What’s the missing state? The answer, turns out, is Vermont, because it has what some call “constitutional carry”—pretty much all law-abiding adults can carry concealed weapons without the need for a license—without even the option of getting a license. The other 24 “constitutional carry” states also have shall-issue licensing schemes, which is why they’re included in the Court’s count of 43. (Vermont used to be the only such state.)
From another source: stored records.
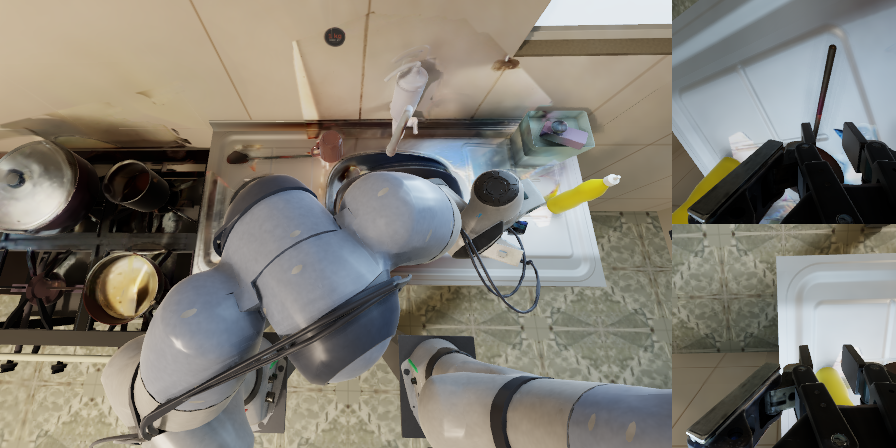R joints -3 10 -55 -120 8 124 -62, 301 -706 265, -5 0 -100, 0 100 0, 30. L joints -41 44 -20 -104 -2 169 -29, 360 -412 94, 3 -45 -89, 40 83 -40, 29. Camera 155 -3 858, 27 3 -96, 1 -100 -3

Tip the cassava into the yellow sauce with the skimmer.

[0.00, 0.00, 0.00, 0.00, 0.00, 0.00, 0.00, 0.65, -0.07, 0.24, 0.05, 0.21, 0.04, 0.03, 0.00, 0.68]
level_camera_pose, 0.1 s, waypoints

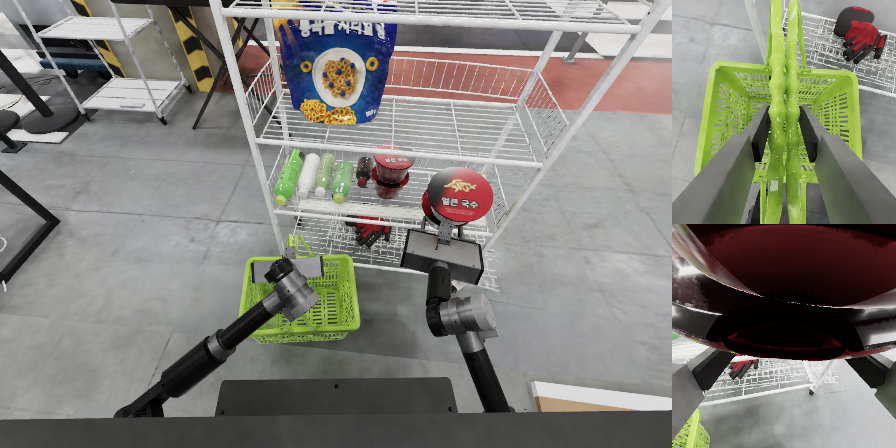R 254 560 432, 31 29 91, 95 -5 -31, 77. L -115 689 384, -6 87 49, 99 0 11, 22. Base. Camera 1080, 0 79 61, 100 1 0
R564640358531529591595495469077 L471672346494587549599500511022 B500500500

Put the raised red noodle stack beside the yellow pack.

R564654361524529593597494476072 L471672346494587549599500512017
Note also that 41 states (43 minus three plus Vermont) are unambiguously in the “pretty much all law-abiding adult can carry concealed, with a license or sometimes without” camp. Three more states are somewhat ambiguous, but according to the Court are practically in the shall-issue camp:

Three States—Connecticut, Delaware, and Rhode Island—have discretionary criteria but appear to operate like “shall issue” jurisdictions. Although Connecticut officials have discretion to deny a concealed-carry permit to anyone who is not a “suitable person,” the “suitable person” standard precludes permits only to those “individuals whose conduct has shown them to be lacking the essential character of temperament necessary to be entrusted with a weapon.” Dwyer v. Farrell, 193 Conn. 7, 12, 475 A.2d 257, 260 (1984). As for Delaware, the State has thus far processed 5,680 license applications and renewals in fiscal year 2022 and has denied only 112. See Del. Courts, Super. Ct., Carrying Concealed Deadly Weapon (June 9, 2022), https://courts.delaware.gov/forms/download.aspx?ID=125408. Moreover, Delaware appears to have no licensing requirement for open carry. Finally, Rhode Island has a suitability requirement, but the Rhode Island Supreme Court has flatly denied that the “[d]emonstration of a proper showing of need” is a component of that requirement. Gadomski v. Tavares, 113 A.3d 387, 392 (2015).
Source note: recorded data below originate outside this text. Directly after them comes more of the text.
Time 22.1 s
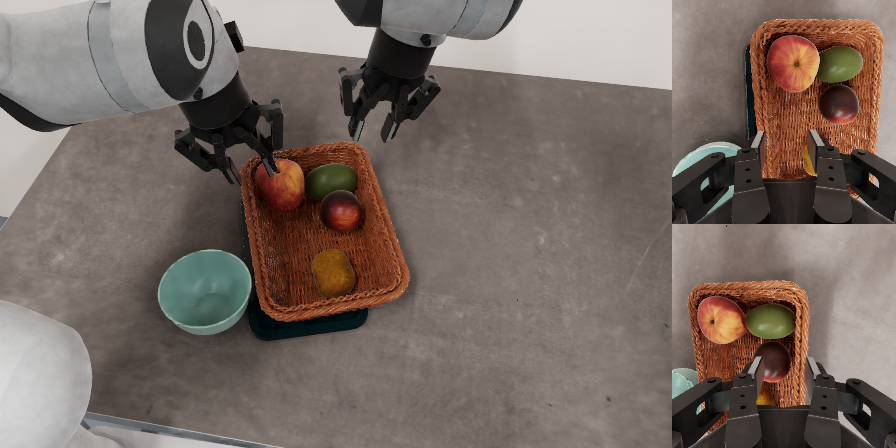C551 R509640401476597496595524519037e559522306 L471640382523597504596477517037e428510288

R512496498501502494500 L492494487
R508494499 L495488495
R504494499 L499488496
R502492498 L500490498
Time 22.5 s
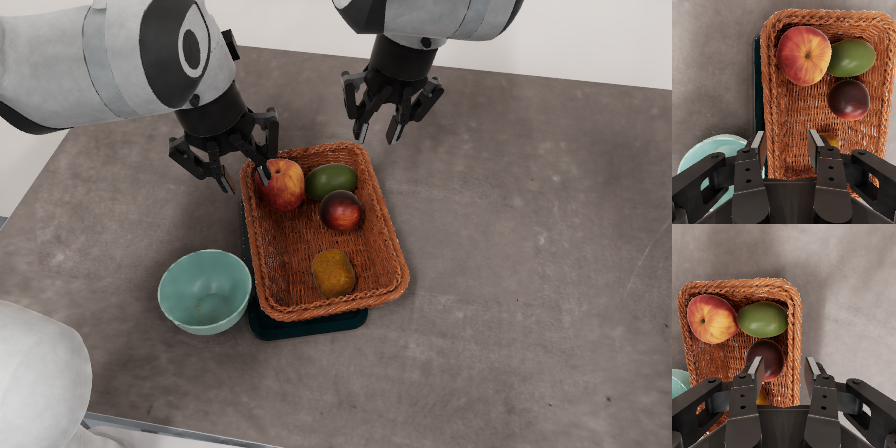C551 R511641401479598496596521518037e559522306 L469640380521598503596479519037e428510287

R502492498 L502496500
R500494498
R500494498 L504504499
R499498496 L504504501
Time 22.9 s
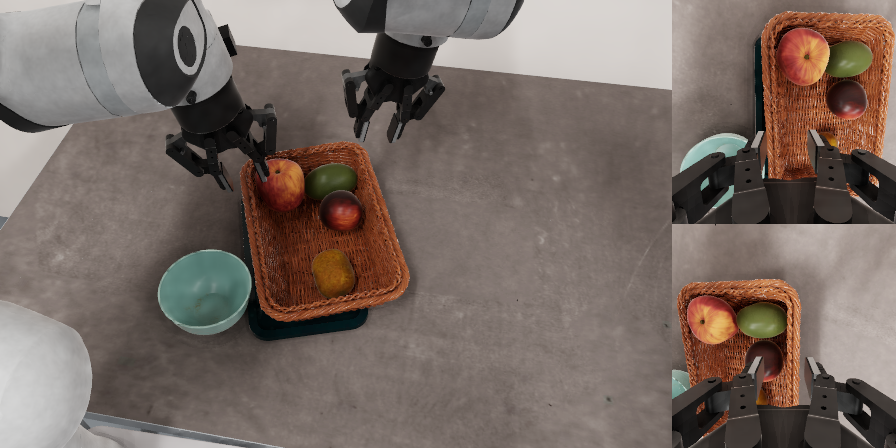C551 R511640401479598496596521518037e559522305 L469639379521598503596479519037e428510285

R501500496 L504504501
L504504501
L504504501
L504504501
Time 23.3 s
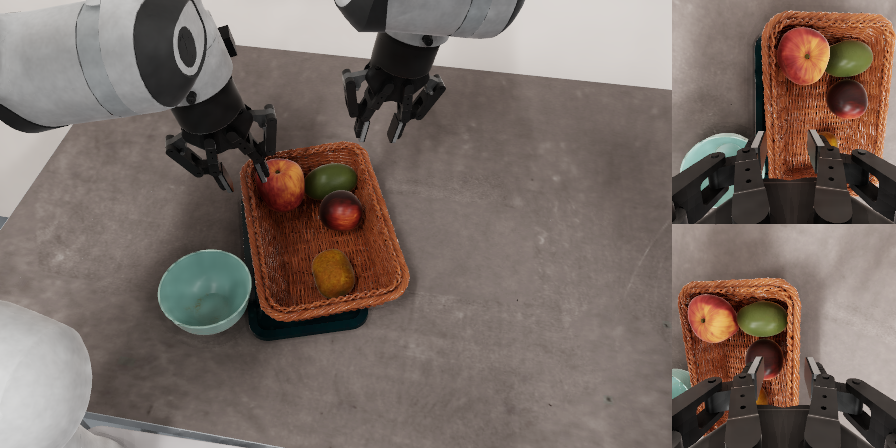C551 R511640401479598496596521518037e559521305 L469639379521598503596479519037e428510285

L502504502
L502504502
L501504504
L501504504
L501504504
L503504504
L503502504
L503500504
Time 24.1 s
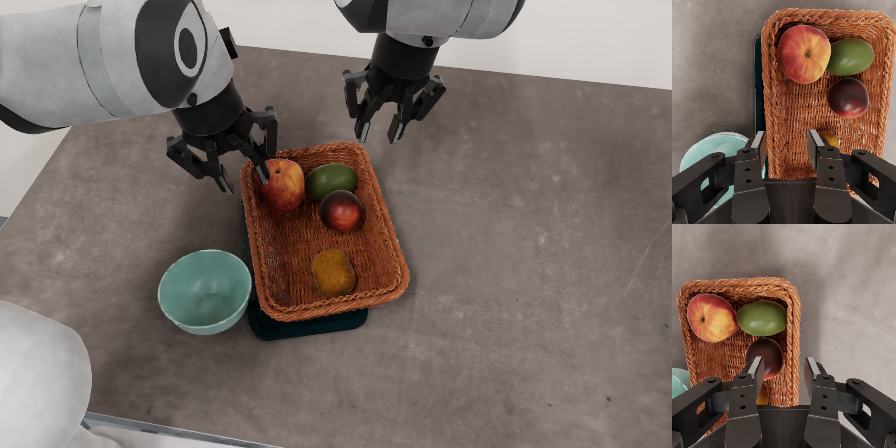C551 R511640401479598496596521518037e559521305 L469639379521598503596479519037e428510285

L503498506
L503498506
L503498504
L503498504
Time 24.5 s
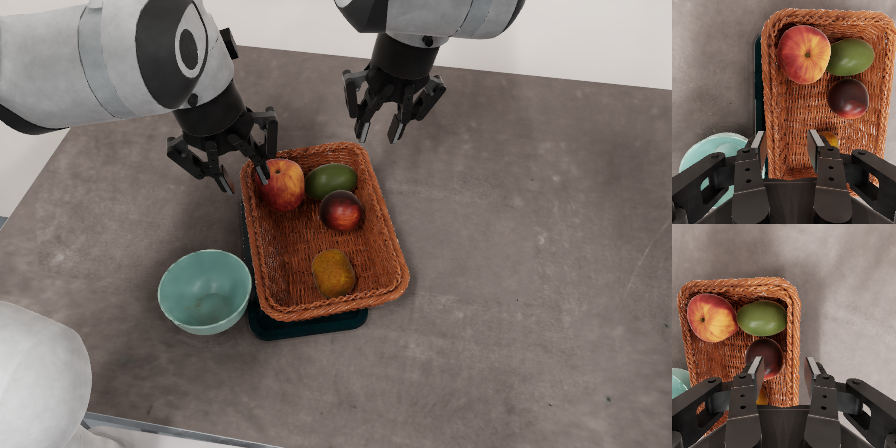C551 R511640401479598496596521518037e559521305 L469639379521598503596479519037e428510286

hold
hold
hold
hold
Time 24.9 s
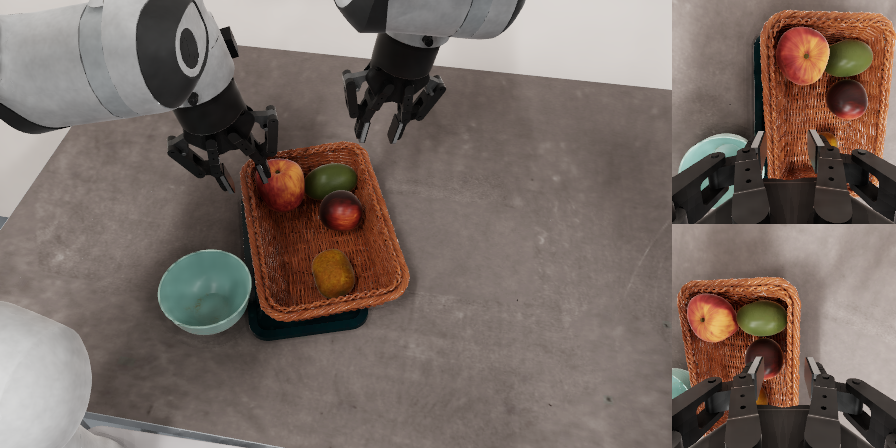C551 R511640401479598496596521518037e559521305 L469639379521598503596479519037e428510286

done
So, treating Vermont as like the shall-issue jurisdictions, the total (until the Bruen decision) could be seen as 41-9, 44-6, or possibly something in between. That’s apparently a change from 9-41 (the other way) in 1986, when reportedly only Alabama, Connecticut, Indiana, Maine, New Hampshire, North Dakota, South Dakota, Vermont, and Washington allowed broad concealed carry under a shall-issue licensing regime (or, in Vermont’s case, even without any need for a license).

Many more states, though, have long allowed open carry even if they didn’t allow concealed carry: Carrying was broadly lawful throughout much of American history, and was generally recognized as a constitutional right, as the Court noted, but states were allowed to mandate that the carrying be open (and they still can so mandate after Bruen, though it seems unlikely that they will).